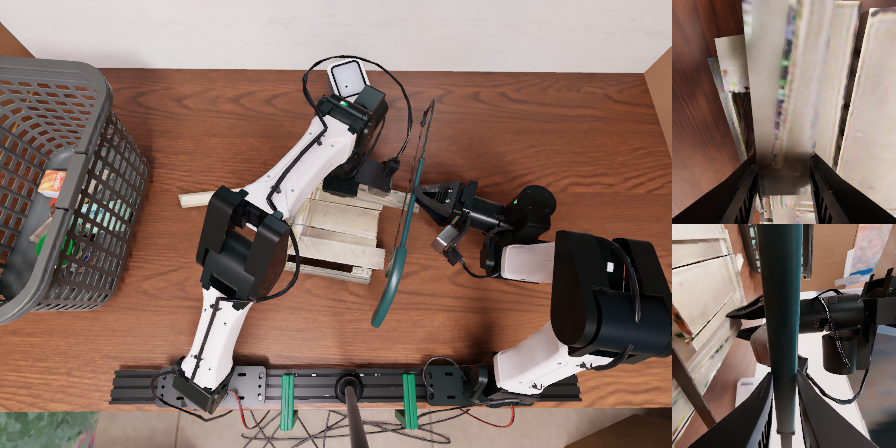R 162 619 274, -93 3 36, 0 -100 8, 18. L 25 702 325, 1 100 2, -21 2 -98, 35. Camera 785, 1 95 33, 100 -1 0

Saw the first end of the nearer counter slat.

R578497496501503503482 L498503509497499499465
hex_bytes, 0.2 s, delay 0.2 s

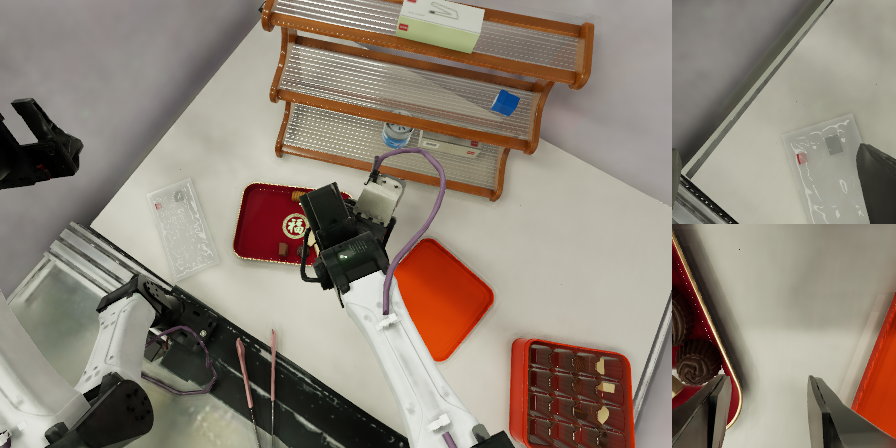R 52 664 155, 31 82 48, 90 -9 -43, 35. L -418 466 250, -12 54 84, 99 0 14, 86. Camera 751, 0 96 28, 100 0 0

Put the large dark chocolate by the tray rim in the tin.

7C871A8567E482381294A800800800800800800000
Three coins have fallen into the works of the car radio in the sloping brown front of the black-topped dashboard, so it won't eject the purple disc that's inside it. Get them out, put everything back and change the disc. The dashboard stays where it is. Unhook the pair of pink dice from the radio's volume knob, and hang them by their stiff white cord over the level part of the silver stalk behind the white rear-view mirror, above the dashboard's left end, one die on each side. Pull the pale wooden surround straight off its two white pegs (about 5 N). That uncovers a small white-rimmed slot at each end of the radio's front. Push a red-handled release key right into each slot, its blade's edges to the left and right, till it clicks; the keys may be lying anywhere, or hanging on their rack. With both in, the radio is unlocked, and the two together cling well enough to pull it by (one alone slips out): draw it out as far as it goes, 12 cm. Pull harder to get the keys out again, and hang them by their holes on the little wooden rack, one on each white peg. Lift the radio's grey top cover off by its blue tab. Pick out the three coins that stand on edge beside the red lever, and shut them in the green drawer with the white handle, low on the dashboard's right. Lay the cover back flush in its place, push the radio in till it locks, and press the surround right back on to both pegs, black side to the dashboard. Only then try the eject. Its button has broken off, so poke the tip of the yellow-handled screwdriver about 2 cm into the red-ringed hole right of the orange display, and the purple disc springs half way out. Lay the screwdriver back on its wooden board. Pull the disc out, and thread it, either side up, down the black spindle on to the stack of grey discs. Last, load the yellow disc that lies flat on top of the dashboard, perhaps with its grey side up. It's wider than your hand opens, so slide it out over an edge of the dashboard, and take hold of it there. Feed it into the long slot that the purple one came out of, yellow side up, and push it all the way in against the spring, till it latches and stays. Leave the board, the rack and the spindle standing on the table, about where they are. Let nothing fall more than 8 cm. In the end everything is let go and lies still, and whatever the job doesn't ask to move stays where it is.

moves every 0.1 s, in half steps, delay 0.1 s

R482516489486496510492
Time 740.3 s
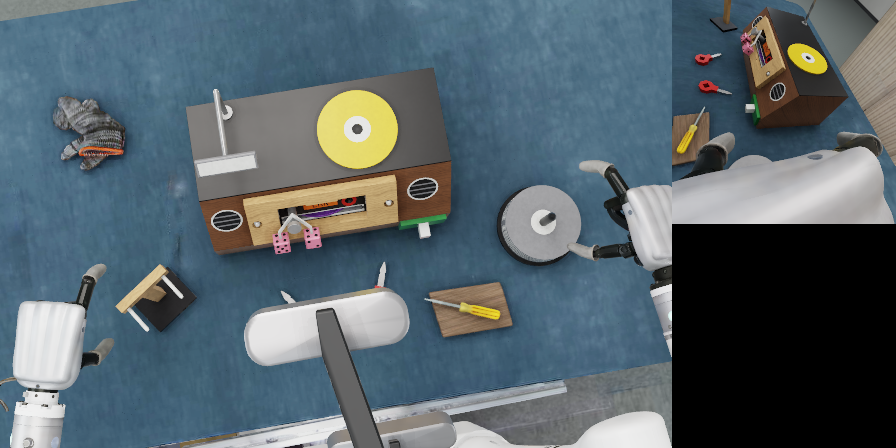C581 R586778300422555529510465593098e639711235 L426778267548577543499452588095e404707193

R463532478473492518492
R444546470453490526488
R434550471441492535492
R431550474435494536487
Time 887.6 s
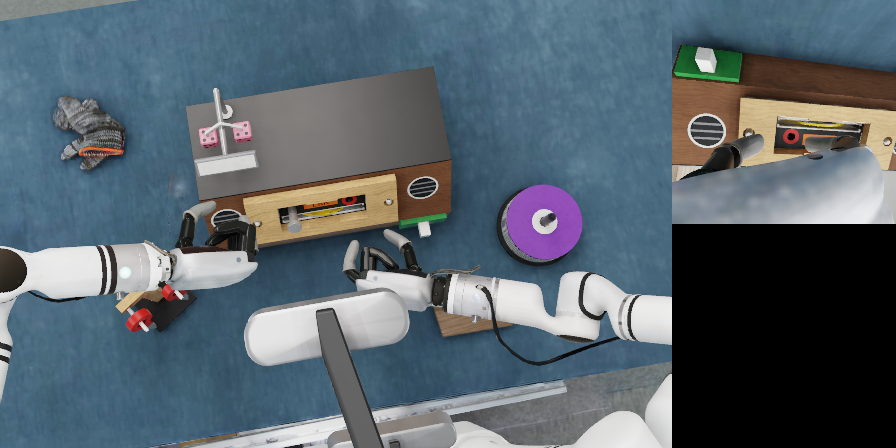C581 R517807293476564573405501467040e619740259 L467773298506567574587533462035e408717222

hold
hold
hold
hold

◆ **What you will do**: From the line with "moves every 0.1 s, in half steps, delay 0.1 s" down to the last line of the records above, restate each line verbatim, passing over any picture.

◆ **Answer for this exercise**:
moves every 0.1 s, in half steps, delay 0.1 s

R482516489486496510492
Time 740.3 s
C581 R586778300422555529510465593098e639711235 L426778267548577543499452588095e404707193

R463532478473492518492
R444546470453490526488
R434550471441492535492
R431550474435494536487
Time 887.6 s
C581 R517807293476564573405501467040e619740259 L467773298506567574587533462035e408717222

hold
hold
hold
hold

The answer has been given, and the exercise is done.